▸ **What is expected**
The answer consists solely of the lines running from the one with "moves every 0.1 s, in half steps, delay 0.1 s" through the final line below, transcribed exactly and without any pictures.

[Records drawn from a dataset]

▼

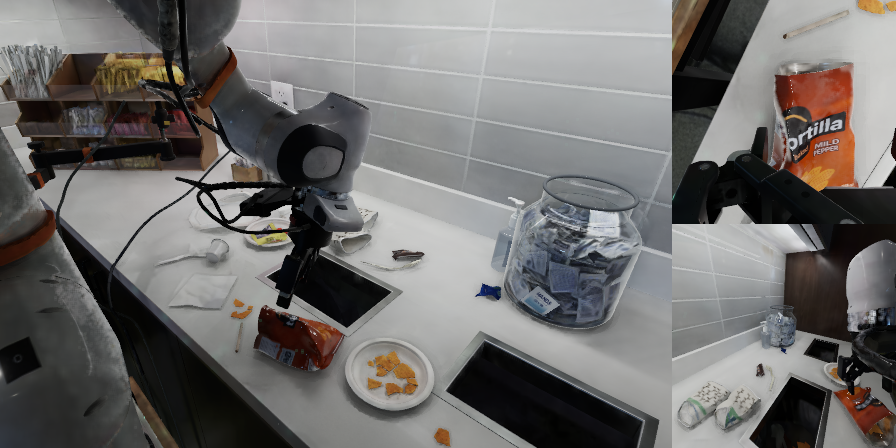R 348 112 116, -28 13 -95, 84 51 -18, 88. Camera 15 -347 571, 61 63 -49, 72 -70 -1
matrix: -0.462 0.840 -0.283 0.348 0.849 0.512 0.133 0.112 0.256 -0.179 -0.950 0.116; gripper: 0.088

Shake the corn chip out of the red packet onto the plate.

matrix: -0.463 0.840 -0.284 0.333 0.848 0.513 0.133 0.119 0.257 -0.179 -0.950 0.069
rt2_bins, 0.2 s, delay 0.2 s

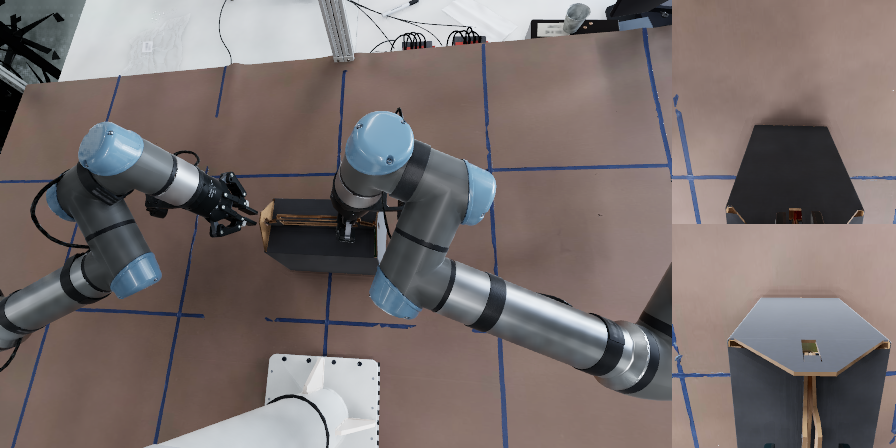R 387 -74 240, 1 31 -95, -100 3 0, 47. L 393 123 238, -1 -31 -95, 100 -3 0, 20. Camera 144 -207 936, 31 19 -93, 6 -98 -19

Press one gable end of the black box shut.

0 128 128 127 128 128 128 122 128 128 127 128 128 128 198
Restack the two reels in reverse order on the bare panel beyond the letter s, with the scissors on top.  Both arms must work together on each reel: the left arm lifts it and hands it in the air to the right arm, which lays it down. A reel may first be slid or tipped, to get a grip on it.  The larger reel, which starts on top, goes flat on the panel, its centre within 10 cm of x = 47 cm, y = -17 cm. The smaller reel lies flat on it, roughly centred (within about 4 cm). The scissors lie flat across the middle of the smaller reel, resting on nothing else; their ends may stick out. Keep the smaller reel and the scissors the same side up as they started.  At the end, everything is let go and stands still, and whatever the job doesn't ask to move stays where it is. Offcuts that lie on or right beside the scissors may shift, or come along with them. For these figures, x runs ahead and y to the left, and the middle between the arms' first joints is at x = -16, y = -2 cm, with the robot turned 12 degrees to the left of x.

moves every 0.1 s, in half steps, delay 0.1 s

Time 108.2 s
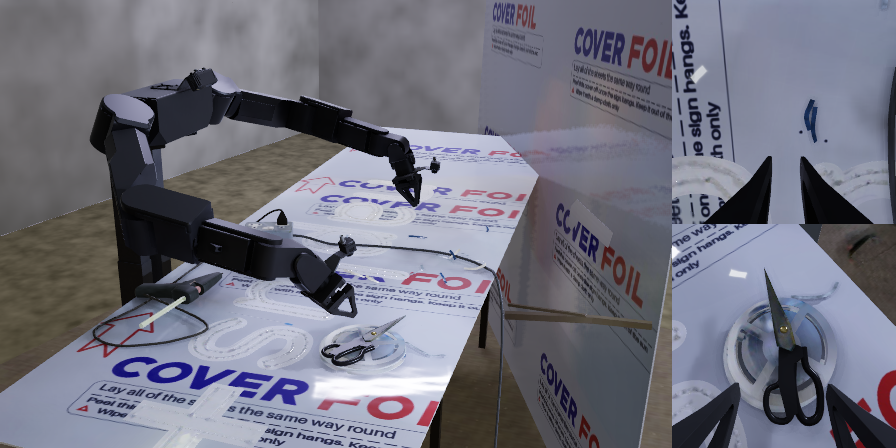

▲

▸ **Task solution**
moves every 0.1 s, in half steps, delay 0.1 s

Time 108.2 s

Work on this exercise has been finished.